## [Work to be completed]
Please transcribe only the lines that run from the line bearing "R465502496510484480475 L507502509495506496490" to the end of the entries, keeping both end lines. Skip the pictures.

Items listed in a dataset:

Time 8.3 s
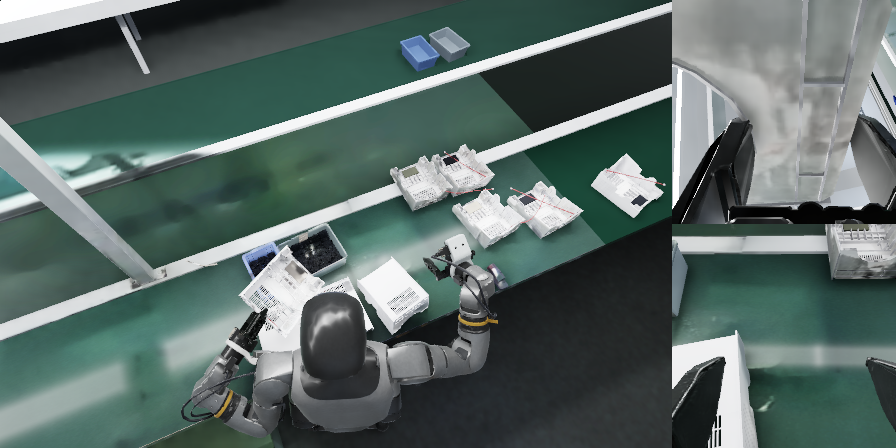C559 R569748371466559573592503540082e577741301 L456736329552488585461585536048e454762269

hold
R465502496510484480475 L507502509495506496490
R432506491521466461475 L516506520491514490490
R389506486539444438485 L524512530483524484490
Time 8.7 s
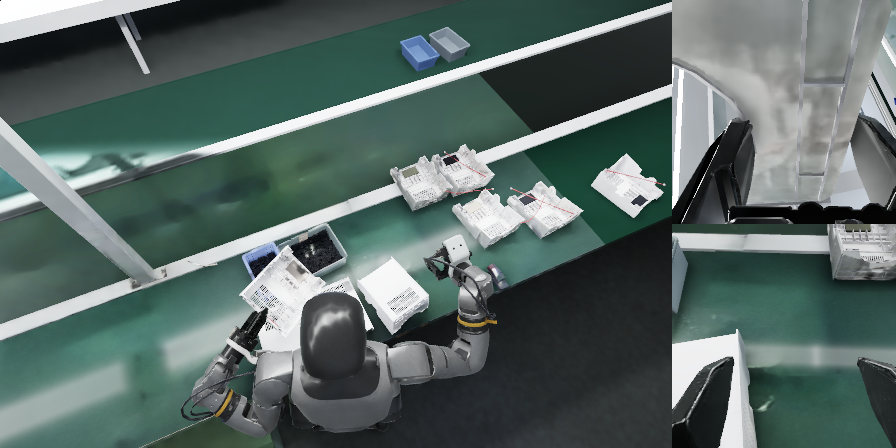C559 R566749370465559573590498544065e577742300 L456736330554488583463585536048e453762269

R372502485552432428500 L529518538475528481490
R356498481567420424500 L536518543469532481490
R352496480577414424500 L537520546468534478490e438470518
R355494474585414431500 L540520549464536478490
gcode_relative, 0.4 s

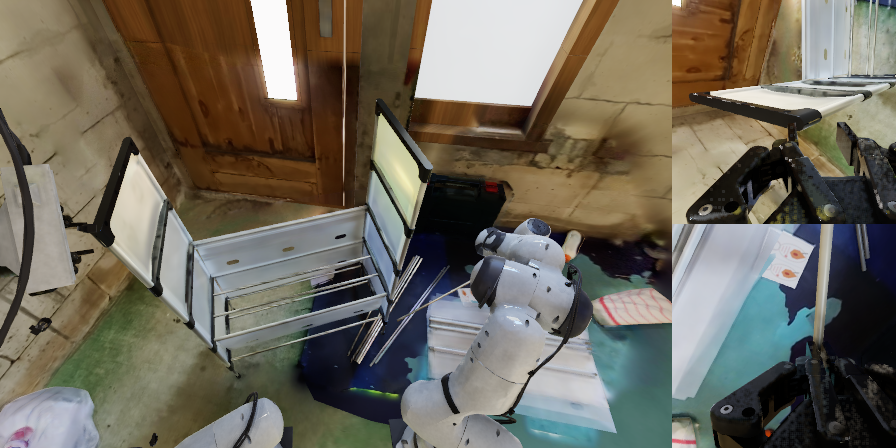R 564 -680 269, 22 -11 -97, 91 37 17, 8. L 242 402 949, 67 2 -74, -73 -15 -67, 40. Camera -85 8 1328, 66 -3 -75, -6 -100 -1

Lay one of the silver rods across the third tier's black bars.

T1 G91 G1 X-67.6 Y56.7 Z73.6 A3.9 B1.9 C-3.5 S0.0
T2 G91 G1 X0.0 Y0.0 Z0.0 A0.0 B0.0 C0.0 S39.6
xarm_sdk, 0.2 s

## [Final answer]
R465502496510484480475 L507502509495506496490
R432506491521466461475 L516506520491514490490
R389506486539444438485 L524512530483524484490
Time 8.7 s
C559 R566749370465559573590498544065e577742300 L456736330554488583463585536048e453762269

R372502485552432428500 L529518538475528481490
R356498481567420424500 L536518543469532481490
R352496480577414424500 L537520546468534478490e438470518
R355494474585414431500 L540520549464536478490
gcode_relative, 0.4 s

R 564 -680 269, 22 -11 -97, 91 37 17, 8. L 242 402 949, 67 2 -74, -73 -15 -67, 40. Camera -85 8 1328, 66 -3 -75, -6 -100 -1

Lay one of the silver rods across the third tier's black bars.

T1 G91 G1 X-67.6 Y56.7 Z73.6 A3.9 B1.9 C-3.5 S0.0
T2 G91 G1 X0.0 Y0.0 Z0.0 A0.0 B0.0 C0.0 S39.6
xarm_sdk, 0.2 s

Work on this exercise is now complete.